Updated: Sep 25, 2023

By Katie Buda, MAT, Education Specialist

Katie Buda, Education Specialist, CHC-NY
Katie Buda, Education Specialist, CHC-NY

Children who are deaf and hard of hearing face unique challenges while striving to navigate the mainstream classroom environment.


One impactful way for children with hearing loss to gain confidence and foster understanding among their peers is through the sharing of their hearing loss story.


Create Your Child's Hearing Loss Story


As an education specialist working with students who are deaf and hard of hearing, I recommend a fun activity parents can do with their child to help them create their personal hearing loss story.


To get started, simply download one of the story templates below and add your own pictures to create a book that tells the story of your child's hearing loss journey.




Once completed, the book is an excellent way to engage your child in shared book reading and meaningful conversations.
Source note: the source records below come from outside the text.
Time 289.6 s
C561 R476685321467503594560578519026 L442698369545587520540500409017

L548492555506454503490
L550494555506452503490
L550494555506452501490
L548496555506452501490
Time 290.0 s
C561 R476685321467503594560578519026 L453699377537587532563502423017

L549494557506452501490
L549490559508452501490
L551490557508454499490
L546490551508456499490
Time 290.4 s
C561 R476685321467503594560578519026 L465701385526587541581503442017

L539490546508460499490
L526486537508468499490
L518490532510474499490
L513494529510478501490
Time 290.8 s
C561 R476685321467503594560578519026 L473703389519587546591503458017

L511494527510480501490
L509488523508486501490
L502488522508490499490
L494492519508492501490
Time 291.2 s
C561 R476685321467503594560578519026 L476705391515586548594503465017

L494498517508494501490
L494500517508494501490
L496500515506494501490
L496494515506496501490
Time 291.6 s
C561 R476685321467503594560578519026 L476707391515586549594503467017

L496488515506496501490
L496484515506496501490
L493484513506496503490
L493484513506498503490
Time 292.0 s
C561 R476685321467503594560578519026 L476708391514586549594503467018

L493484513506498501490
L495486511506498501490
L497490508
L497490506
Discussing the content of the book can help children articulate their experiences, challenges, and achievements. And there are so many other empowering ways your child can utilize the book and its story.


Building Self-Confidence


As children narrate their journey through the personalized books, they reflect on their experiences, showcasing their pride and growth. This reflection nurtures a sense of self-confidence and self-worth. Parents can use these moments to celebrate their child's achievements and remind them of their unique strengths.


When children with hearing loss have the opportunity to share their personal stories with their peers, it creates a powerful avenue for building empathy. By openly discussing their experiences, challenges, and successes, children can help their classmates gain perspective and understanding of how their hearing equipment works. This not only educates their classmates about hearing loss but also can create a more compassionate and accepting environment.


Fostering Independence


By involving children in the process of creating their personalized books, parents encourage them to take ownership of their experiences and journey. This sense of ownership translates to other aspects of their lives, promoting independence in managing their hearing equipment and advocating for their needs as they grow.
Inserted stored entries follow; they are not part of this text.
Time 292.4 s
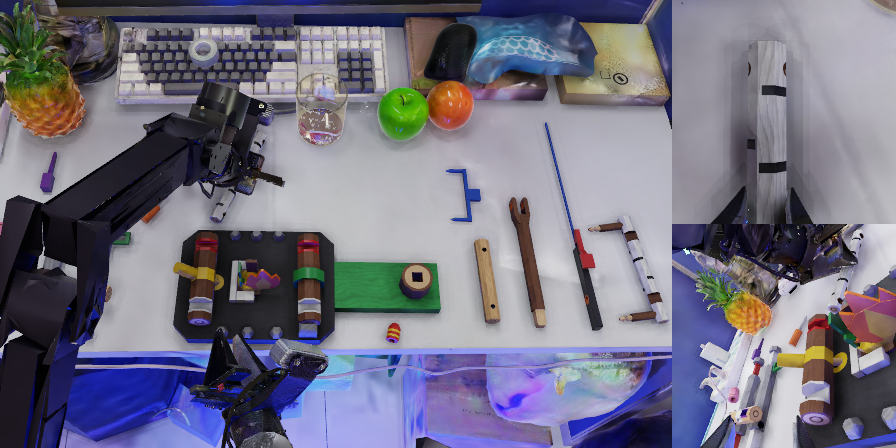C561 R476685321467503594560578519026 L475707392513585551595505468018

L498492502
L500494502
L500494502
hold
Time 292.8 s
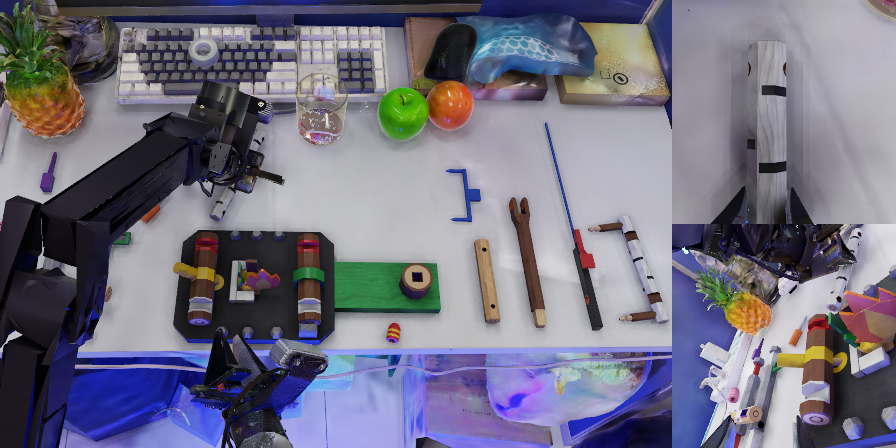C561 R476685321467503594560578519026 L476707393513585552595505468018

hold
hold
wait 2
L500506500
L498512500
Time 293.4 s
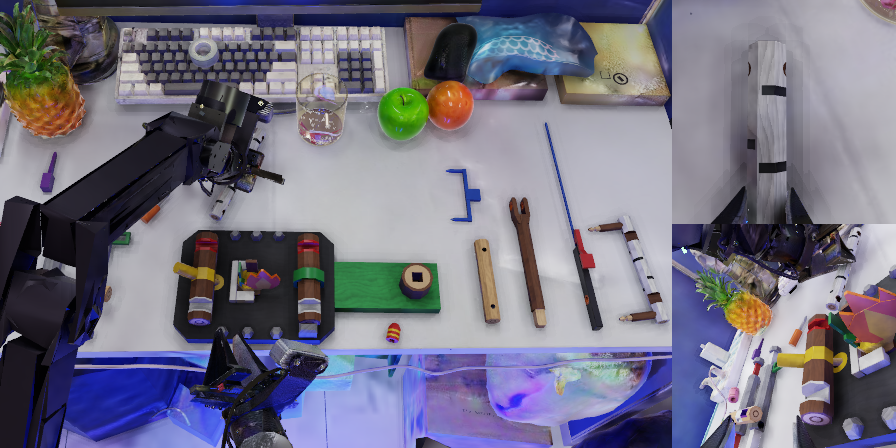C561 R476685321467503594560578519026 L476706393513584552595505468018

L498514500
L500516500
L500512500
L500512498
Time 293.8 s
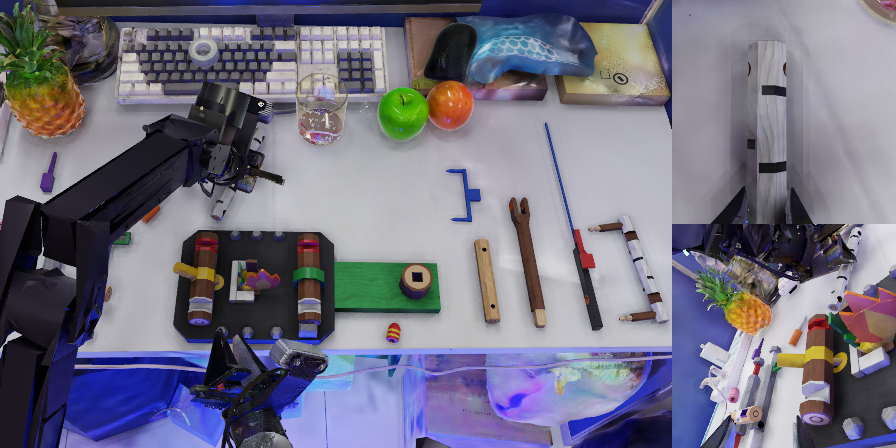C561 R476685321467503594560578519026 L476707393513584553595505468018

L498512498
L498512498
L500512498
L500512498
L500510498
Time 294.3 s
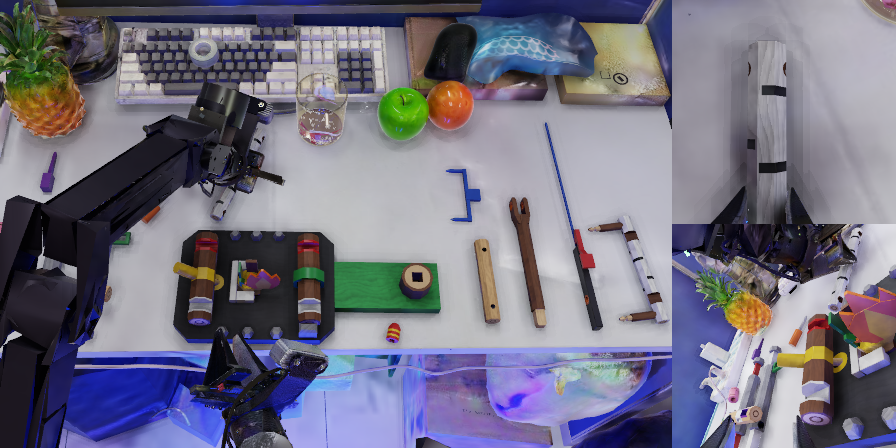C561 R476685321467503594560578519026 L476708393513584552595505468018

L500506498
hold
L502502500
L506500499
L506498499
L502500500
Creating and presenting personalized books empowers children to articulate their needs and preferences effectively. Parents can encourage their children to share the books with family members, friends, and even healthcare professionals. This practice reinforces the importance of self-expression and equips them with skills that extend far beyond the classroom.


Promoting Self-Advocacy


At the appropriate age and with the support of the child's parent or Teacher of the Deaf, I encourage children to share their stories in a presentation to their classmates.
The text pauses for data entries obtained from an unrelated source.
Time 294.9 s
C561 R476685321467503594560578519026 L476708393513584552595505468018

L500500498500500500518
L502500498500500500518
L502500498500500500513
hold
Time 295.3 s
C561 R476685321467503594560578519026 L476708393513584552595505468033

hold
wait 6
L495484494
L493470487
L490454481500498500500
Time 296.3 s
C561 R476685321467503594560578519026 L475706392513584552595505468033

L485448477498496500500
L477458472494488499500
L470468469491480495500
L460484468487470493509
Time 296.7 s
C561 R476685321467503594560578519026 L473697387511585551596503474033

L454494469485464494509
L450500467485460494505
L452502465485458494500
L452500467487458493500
Child sharing his hearing journey with the class.
Child sharing his hearing journey with the class.

Public speaking can be daunting, especially for students in front of their peers. However, when children stand in front of their classmates and confidently share their journey, it instills a sense of empowerment and pride from a young age that nurtures positive self-image and strong self-advocacy skills.


Children with hearing loss often wear hearing aids, bone-anchored hearing aids (BAHAs), or cochlear implants, as well as utilize HAT (Hearing Assistive Technology) systems in the classroom. Explaining the purpose and functionality of their hearing equipment serves to demystify these devices. This proactive approach breaks down communication barriers, dispels misconceptions, and encourages classmates to engage and interact without inhibition.


CHC is Here to Help


Remember, you're not alone. CHC is here to support you and your child with hearing loss every step of the way in their journey to hearing, including educational support services.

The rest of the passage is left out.